Je voudrais d’abord préciser une chose : je n’ai jamais compté sur personne pour faire ma vie. J’ai monté mon projet petit à petit sans demander l’aide de personne. Récemment, j’ai proposé une solution aux responsables de la préfecture : me permettre d’acquérir à un prix symbolique un petit lot de terrain pour que j’y monte un projet avec le don que j’ai reçu de Sa Majesté. On m’a répondu que la préfecture en était incapable, alors que des centaines d’hectares sont distribués ici et là à quelques responsables influents. À la date d’aujourd’hui, l’Etat m’a dédommagé à hauteur de 31 000 DH, que j’ai utilisés pour réparer ma voiture. C’est tout.

Au fait, vous avez viré Raydi parce qu'il tapait trop fort sur le clavier ou parce qu'il surfait sur des sites jihadistes ?
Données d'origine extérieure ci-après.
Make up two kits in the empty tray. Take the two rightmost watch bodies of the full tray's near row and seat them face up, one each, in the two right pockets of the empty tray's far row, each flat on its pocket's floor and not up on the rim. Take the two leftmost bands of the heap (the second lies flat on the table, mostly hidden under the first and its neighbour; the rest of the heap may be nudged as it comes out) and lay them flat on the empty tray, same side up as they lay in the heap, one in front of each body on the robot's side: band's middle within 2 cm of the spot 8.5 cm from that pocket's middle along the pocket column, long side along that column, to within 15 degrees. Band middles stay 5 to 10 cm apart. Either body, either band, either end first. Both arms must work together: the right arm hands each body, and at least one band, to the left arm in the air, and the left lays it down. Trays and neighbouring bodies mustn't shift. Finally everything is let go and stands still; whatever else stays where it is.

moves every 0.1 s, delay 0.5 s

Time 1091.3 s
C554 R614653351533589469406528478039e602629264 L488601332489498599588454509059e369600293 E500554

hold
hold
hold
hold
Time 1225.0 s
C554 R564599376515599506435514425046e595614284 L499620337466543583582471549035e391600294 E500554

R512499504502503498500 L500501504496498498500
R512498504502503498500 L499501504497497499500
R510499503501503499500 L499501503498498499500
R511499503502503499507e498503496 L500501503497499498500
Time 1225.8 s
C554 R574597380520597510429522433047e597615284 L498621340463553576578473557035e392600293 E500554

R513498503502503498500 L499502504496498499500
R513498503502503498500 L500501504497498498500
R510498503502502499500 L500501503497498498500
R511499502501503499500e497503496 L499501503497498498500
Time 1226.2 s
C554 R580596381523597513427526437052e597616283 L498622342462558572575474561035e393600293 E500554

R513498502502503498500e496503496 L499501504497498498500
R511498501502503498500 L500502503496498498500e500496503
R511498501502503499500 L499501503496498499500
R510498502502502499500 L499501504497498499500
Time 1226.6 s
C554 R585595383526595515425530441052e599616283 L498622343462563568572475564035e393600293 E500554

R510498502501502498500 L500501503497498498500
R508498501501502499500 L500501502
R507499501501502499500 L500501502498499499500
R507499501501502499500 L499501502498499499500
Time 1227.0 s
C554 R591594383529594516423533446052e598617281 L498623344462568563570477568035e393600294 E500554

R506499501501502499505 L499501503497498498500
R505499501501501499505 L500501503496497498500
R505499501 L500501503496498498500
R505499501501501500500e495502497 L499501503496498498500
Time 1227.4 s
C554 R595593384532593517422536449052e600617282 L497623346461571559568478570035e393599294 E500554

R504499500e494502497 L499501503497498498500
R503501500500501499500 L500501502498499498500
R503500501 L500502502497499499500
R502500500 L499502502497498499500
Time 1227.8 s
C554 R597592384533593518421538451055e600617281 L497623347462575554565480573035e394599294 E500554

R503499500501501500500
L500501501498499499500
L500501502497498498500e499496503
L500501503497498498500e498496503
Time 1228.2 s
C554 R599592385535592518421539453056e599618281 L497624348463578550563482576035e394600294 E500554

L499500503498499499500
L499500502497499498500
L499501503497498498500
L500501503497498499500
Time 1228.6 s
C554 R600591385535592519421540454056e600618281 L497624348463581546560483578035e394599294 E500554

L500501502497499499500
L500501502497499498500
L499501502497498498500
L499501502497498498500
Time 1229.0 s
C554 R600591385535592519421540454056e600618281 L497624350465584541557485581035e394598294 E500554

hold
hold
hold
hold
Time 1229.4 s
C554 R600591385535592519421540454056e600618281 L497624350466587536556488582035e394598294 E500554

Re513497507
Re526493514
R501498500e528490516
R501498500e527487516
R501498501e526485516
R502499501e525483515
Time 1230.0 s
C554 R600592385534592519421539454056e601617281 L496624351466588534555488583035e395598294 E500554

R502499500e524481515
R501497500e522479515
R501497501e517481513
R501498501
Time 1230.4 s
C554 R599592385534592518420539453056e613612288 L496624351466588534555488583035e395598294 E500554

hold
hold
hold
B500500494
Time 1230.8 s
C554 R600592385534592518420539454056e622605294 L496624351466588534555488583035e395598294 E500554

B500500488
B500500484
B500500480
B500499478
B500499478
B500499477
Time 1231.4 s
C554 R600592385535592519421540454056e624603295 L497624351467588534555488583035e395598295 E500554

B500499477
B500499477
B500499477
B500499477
D’abord, parce qu’il tapait trop fort sur le clavier. Il a demandé à plusieurs reprises de changer de poste. À chaque fois, il choisissait un coin en retrait, assez loin des regards. Finalement, grâce à un logiciel de contrôle dont je dispose, j’ai pu constater qu’il surfait sur des sites interdits. La suite, tout le monde la connaît.

C’est vrai que des policiers vous rendaient visite pour vous sensibiliser au danger de ces sites Internet ?
Non, mais des responsables de l’époque m’avaient conseillé de faire des déclarations dans ce sens. Mais le logiciel de contrôle est une initiative personnelle, qui me permettait de bloquer certains sites pornographiques, jihadistes ou empêcher des manipulations qui endommageaient le système.